Nissan initially considered making the Ariya at its Sunderland assembly plant in Britain. But London and Brussels have yet to sign a free trade agreement, even with the British exit from the EU set to be finalized at the end of the month.
Under a no-deal Brexit, British auto exports to the EU face a 10% tariff.
Japanese-made autos face only a 7.5% import tariff under the economic partnership agreement Tokyo signed with the EU, and the trade deal will abolish that duty in 2026.
Japan’s EPA with Britain takes effect next month. It will abolish the auto tariff in a similar manner as the Japan-EU trade deal.
These circumstances led Nissan to decide in favor of exporting the Ariya from Japan for the time being.

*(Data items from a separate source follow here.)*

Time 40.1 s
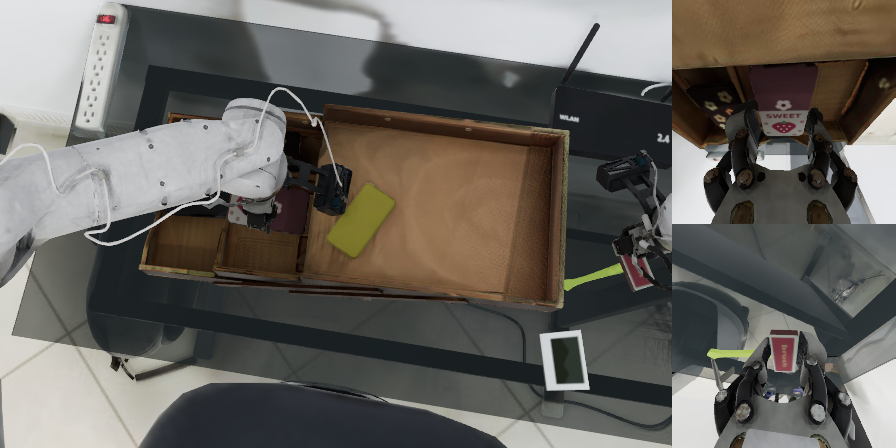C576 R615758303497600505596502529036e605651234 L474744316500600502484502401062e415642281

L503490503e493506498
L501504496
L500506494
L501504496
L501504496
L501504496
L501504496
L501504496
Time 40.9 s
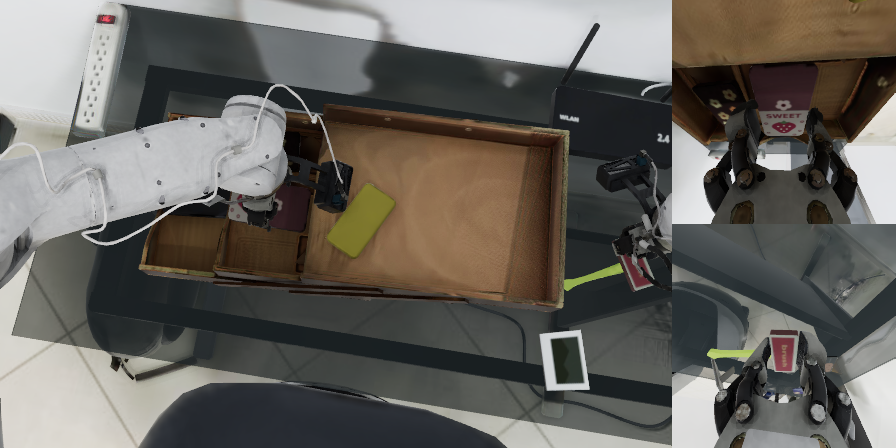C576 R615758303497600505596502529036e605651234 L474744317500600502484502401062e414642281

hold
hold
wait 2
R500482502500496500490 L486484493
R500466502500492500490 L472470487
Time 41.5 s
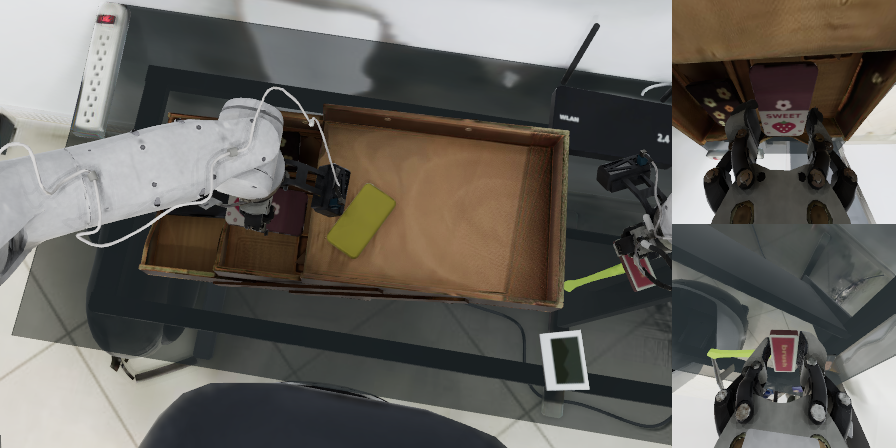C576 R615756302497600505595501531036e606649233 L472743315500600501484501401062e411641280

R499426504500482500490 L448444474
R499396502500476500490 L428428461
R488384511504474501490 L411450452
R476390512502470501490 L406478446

The Ariya is the first new global EV from the Japanese automaker since the Leaf debuted a decade ago. The model will be sold in phases next year in Japan, Western markets and in China.
Ariyas bound for Europe and the U.S. will be made at Nissan’s assembly plant in Japan’s Tochigi Prefecture, north of Tokyo. Those sold in China will be manufactured locally.
Japanese companies in the U.K. are contending with Brexit-related risks ahead of the Dec. 31 end of the transition period. Honda Motor suspended operations at its Swindon plant for three days through Friday last week because of delays in parts delivery via containership.
Europe is shifting toward electrified vehicles. The U.K. will ban new sales of gasoline-powered autos in 2030, while France will do the same in 2040. The EU has set a goal of having at least 30 million zero-emissions vehicles by 2030.
Nissan will direct that demand for EVs to Japanese production and develop the local supply chain for electrics.